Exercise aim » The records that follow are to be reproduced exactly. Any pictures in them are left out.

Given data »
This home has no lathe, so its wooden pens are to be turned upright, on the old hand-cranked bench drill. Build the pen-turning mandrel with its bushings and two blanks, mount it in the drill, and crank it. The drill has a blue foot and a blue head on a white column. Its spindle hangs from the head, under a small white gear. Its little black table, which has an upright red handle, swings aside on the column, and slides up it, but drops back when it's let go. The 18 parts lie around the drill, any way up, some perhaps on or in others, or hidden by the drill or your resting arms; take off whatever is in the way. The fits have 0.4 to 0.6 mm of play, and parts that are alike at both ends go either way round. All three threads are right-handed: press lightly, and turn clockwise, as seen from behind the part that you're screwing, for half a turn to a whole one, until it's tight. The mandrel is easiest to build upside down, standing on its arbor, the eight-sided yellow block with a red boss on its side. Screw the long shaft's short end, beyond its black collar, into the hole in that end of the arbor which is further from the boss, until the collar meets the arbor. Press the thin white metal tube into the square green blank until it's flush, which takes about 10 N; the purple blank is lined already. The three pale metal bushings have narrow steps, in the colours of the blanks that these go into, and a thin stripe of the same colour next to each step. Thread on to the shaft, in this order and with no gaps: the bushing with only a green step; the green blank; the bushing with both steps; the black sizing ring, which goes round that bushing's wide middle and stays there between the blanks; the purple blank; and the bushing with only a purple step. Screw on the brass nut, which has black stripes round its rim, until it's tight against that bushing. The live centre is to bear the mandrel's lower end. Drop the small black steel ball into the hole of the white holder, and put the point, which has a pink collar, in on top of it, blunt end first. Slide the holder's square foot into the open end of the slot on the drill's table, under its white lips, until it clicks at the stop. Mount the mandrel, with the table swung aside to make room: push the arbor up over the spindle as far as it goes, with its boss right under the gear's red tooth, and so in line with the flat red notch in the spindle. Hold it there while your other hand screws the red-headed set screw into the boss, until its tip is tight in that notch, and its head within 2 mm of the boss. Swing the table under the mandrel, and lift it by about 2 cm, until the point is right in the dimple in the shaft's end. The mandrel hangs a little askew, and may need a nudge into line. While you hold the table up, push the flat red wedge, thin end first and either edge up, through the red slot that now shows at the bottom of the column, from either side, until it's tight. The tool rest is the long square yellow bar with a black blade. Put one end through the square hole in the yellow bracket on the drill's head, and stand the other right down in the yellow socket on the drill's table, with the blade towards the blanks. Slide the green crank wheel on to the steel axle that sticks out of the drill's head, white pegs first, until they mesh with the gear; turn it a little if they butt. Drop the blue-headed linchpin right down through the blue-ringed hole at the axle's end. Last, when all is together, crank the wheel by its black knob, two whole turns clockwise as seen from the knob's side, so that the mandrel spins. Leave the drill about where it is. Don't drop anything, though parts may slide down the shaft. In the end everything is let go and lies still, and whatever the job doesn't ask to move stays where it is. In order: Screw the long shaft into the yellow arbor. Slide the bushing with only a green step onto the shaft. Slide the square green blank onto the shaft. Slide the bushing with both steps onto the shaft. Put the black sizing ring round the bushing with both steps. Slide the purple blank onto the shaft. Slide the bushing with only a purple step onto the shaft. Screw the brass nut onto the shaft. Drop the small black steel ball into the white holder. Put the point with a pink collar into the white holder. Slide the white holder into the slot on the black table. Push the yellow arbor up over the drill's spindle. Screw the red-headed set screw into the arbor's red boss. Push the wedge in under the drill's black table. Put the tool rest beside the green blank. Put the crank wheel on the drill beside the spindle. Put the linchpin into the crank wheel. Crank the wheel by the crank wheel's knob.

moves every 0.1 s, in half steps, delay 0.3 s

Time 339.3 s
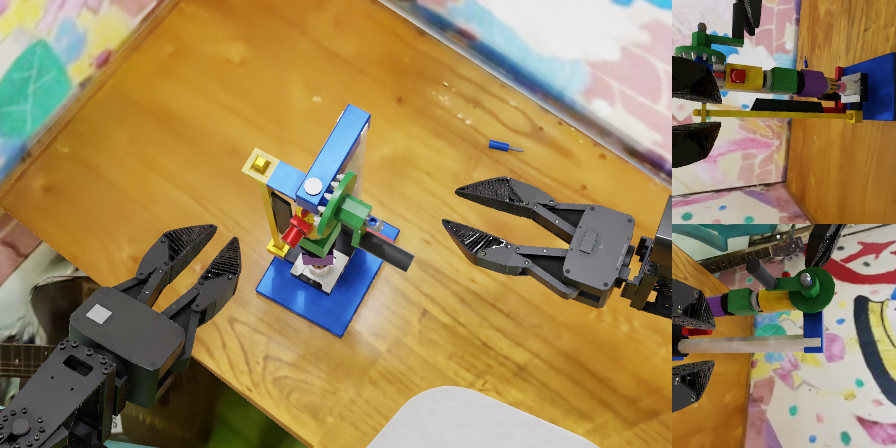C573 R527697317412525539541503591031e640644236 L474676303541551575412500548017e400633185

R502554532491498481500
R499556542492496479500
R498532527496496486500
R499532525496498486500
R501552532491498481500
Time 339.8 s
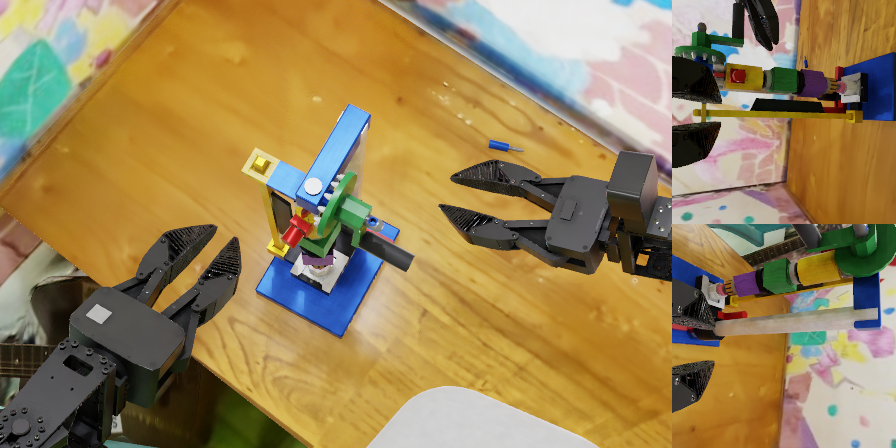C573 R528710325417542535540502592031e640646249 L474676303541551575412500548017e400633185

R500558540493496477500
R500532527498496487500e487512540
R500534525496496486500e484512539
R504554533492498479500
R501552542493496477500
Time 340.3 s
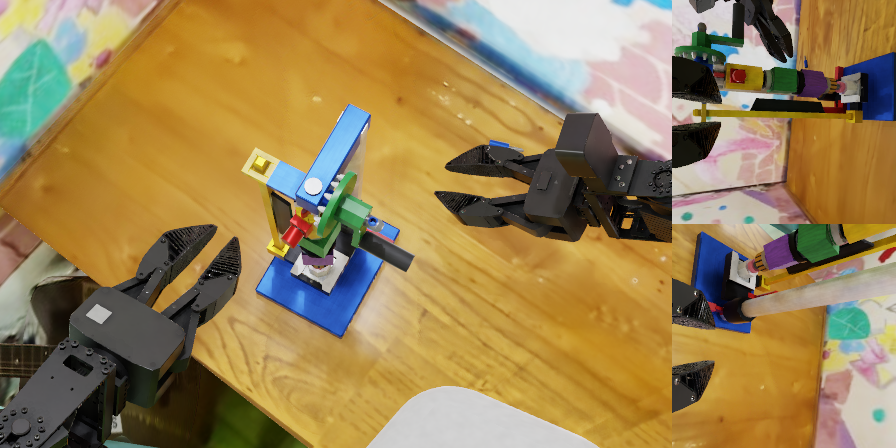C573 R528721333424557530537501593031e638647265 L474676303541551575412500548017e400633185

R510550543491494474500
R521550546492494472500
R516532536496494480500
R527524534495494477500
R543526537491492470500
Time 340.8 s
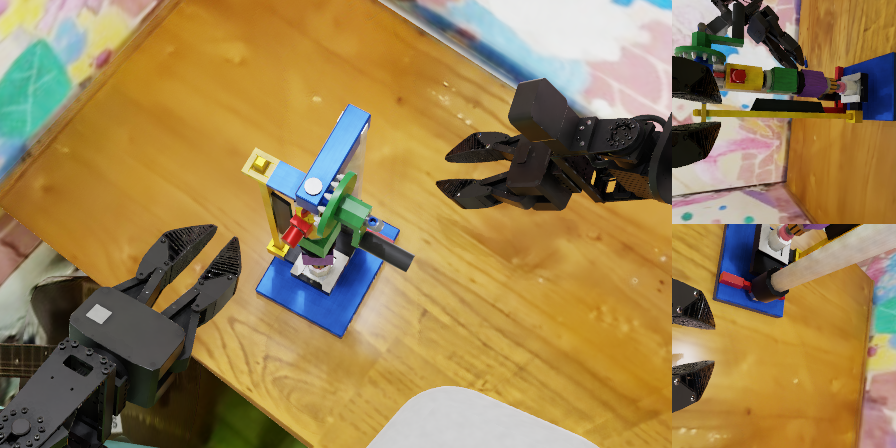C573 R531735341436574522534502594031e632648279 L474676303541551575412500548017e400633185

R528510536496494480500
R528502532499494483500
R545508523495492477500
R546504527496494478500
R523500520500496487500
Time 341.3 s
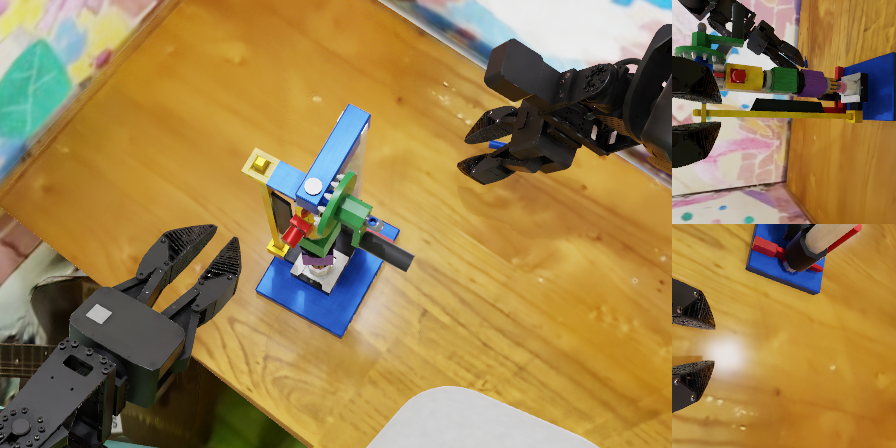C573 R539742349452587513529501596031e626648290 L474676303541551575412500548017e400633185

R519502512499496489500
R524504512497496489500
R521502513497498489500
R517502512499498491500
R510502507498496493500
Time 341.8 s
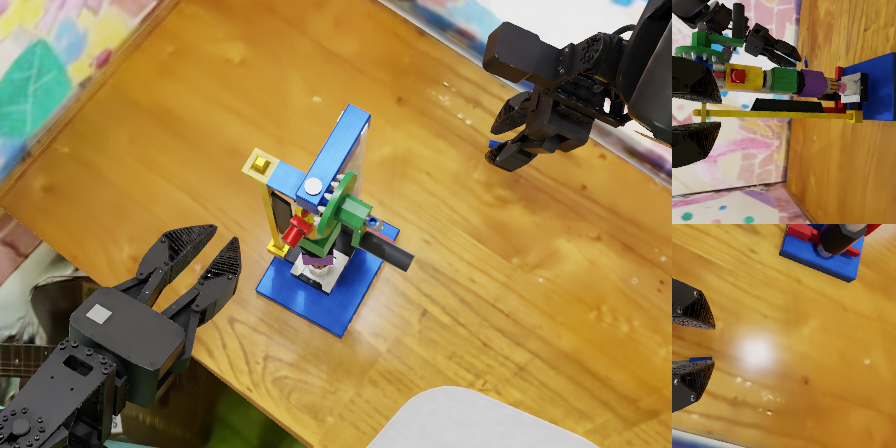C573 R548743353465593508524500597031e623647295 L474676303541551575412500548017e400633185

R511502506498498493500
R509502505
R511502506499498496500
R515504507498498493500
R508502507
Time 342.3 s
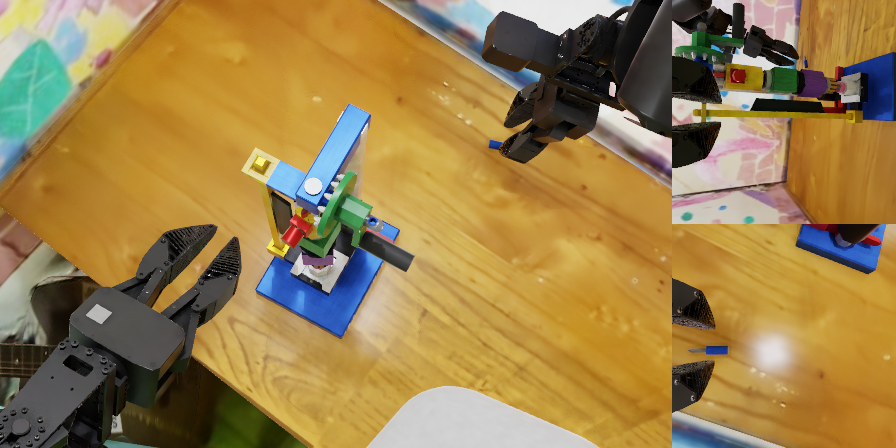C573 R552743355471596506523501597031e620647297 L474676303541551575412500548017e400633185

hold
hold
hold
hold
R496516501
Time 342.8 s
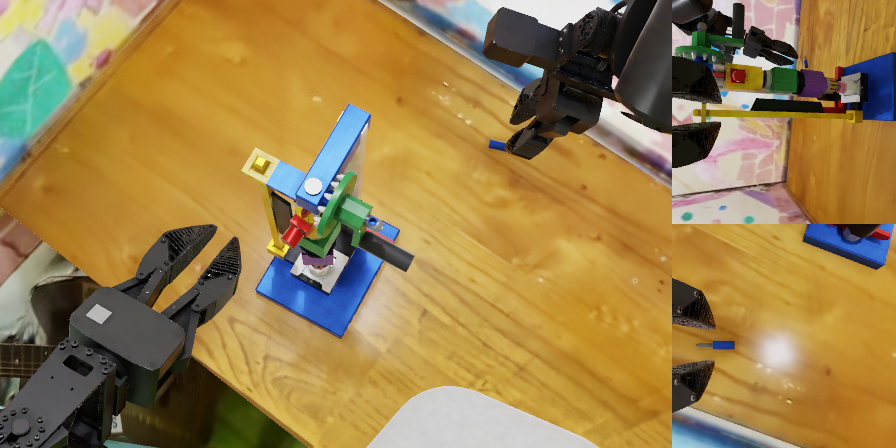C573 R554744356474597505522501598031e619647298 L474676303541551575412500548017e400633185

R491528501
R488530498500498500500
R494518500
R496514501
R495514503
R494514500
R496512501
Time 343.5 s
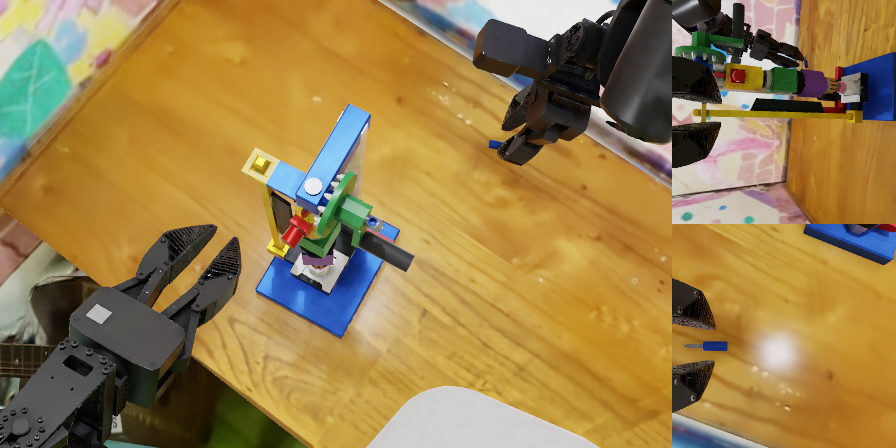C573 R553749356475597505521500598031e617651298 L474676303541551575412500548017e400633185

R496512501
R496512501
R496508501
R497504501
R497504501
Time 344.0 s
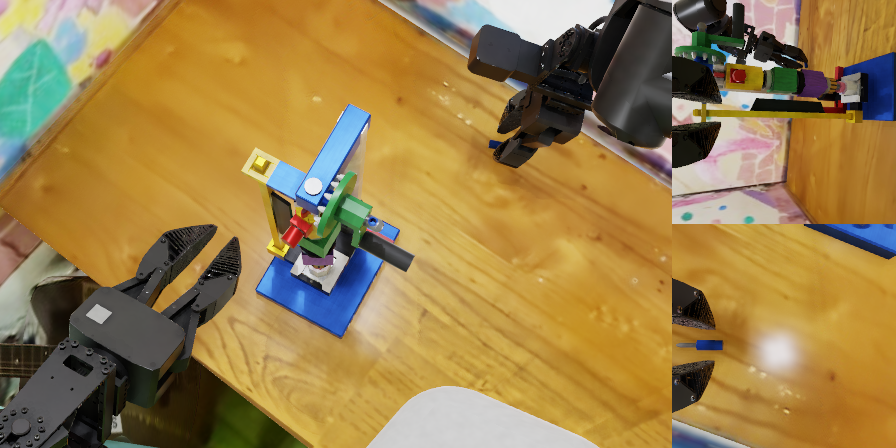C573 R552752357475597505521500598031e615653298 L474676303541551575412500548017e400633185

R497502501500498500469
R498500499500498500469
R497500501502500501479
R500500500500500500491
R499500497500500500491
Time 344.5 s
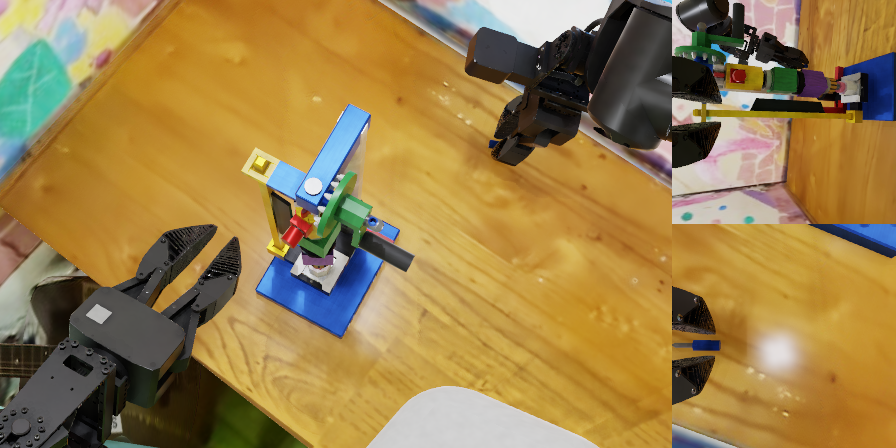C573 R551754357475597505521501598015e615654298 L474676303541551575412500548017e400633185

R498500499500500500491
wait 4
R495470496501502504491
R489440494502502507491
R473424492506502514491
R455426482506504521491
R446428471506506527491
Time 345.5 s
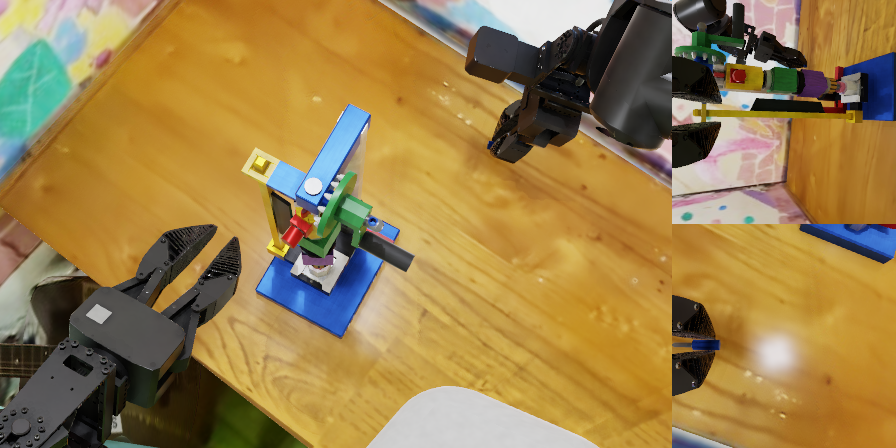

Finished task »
This home has no lathe, so its wooden pens are to be turned upright, on the old hand-cranked bench drill. Build the pen-turning mandrel with its bushings and two blanks, mount it in the drill, and crank it. The drill has a blue foot and a blue head on a white column. Its spindle hangs from the head, under a small white gear. Its little black table, which has an upright red handle, swings aside on the column, and slides up it, but drops back when it's let go. The 18 parts lie around the drill, any way up, some perhaps on or in others, or hidden by the drill or your resting arms; take off whatever is in the way. The fits have 0.4 to 0.6 mm of play, and parts that are alike at both ends go either way round. All three threads are right-handed: press lightly, and turn clockwise, as seen from behind the part that you're screwing, for half a turn to a whole one, until it's tight. The mandrel is easiest to build upside down, standing on its arbor, the eight-sided yellow block with a red boss on its side. Screw the long shaft's short end, beyond its black collar, into the hole in that end of the arbor which is further from the boss, until the collar meets the arbor. Press the thin white metal tube into the square green blank until it's flush, which takes about 10 N; the purple blank is lined already. The three pale metal bushings have narrow steps, in the colours of the blanks that these go into, and a thin stripe of the same colour next to each step. Thread on to the shaft, in this order and with no gaps: the bushing with only a green step; the green blank; the bushing with both steps; the black sizing ring, which goes round that bushing's wide middle and stays there between the blanks; the purple blank; and the bushing with only a purple step. Screw on the brass nut, which has black stripes round its rim, until it's tight against that bushing. The live centre is to bear the mandrel's lower end. Drop the small black steel ball into the hole of the white holder, and put the point, which has a pink collar, in on top of it, blunt end first. Slide the holder's square foot into the open end of the slot on the drill's table, under its white lips, until it clicks at the stop. Mount the mandrel, with the table swung aside to make room: push the arbor up over the spindle as far as it goes, with its boss right under the gear's red tooth, and so in line with the flat red notch in the spindle. Hold it there while your other hand screws the red-headed set screw into the boss, until its tip is tight in that notch, and its head within 2 mm of the boss. Swing the table under the mandrel, and lift it by about 2 cm, until the point is right in the dimple in the shaft's end. The mandrel hangs a little askew, and may need a nudge into line. While you hold the table up, push the flat red wedge, thin end first and either edge up, through the red slot that now shows at the bottom of the column, from either side, until it's tight. The tool rest is the long square yellow bar with a black blade. Put one end through the square hole in the yellow bracket on the drill's head, and stand the other right down in the yellow socket on the drill's table, with the blade towards the blanks. Slide the green crank wheel on to the steel axle that sticks out of the drill's head, white pegs first, until they mesh with the gear; turn it a little if they butt. Drop the blue-headed linchpin right down through the blue-ringed hole at the axle's end. Last, when all is together, crank the wheel by its black knob, two whole turns clockwise as seen from the knob's side, so that the mandrel spins. Leave the drill about where it is. Don't drop anything, though parts may slide down the shaft. In the end everything is let go and lies still, and whatever the job doesn't ask to move stays where it is. In order: Screw the long shaft into the yellow arbor. Slide the bushing with only a green step onto the shaft. Slide the square green blank onto the shaft. Slide the bushing with both steps onto the shaft. Put the black sizing ring round the bushing with both steps. Slide the purple blank onto the shaft. Slide the bushing with only a purple step onto the shaft. Screw the brass nut onto the shaft. Drop the small black steel ball into the white holder. Put the point with a pink collar into the white holder. Slide the white holder into the slot on the black table. Push the yellow arbor up over the drill's spindle. Screw the red-headed set screw into the arbor's red boss. Push the wedge in under the drill's black table. Put the tool rest beside the green blank. Put the crank wheel on the drill beside the spindle. Put the linchpin into the crank wheel. Crank the wheel by the crank wheel's knob.

moves every 0.1 s, in half steps, delay 0.3 s

Time 339.3 s
C573 R527697317412525539541503591031e640644236 L474676303541551575412500548017e400633185

R502554532491498481500
R499556542492496479500
R498532527496496486500
R499532525496498486500
R501552532491498481500
Time 339.8 s
C573 R528710325417542535540502592031e640646249 L474676303541551575412500548017e400633185

R500558540493496477500
R500532527498496487500e487512540
R500534525496496486500e484512539
R504554533492498479500
R501552542493496477500
Time 340.3 s
C573 R528721333424557530537501593031e638647265 L474676303541551575412500548017e400633185

R510550543491494474500
R521550546492494472500
R516532536496494480500
R527524534495494477500
R543526537491492470500
Time 340.8 s
C573 R531735341436574522534502594031e632648279 L474676303541551575412500548017e400633185

R528510536496494480500
R528502532499494483500
R545508523495492477500
R546504527496494478500
R523500520500496487500
Time 341.3 s
C573 R539742349452587513529501596031e626648290 L474676303541551575412500548017e400633185

R519502512499496489500
R524504512497496489500
R521502513497498489500
R517502512499498491500
R510502507498496493500
Time 341.8 s
C573 R548743353465593508524500597031e623647295 L474676303541551575412500548017e400633185

R511502506498498493500
R509502505
R511502506499498496500
R515504507498498493500
R508502507
Time 342.3 s
C573 R552743355471596506523501597031e620647297 L474676303541551575412500548017e400633185

hold
hold
hold
hold
R496516501
Time 342.8 s
C573 R554744356474597505522501598031e619647298 L474676303541551575412500548017e400633185

R491528501
R488530498500498500500
R494518500
R496514501
R495514503
R494514500
R496512501
Time 343.5 s
C573 R553749356475597505521500598031e617651298 L474676303541551575412500548017e400633185

R496512501
R496512501
R496508501
R497504501
R497504501
Time 344.0 s
C573 R552752357475597505521500598031e615653298 L474676303541551575412500548017e400633185

R497502501500498500469
R498500499500498500469
R497500501502500501479
R500500500500500500491
R499500497500500500491
Time 344.5 s
C573 R551754357475597505521501598015e615654298 L474676303541551575412500548017e400633185

R498500499500500500491
wait 4
R495470496501502504491
R489440494502502507491
R473424492506502514491
R455426482506504521491
R446428471506506527491
Time 345.5 s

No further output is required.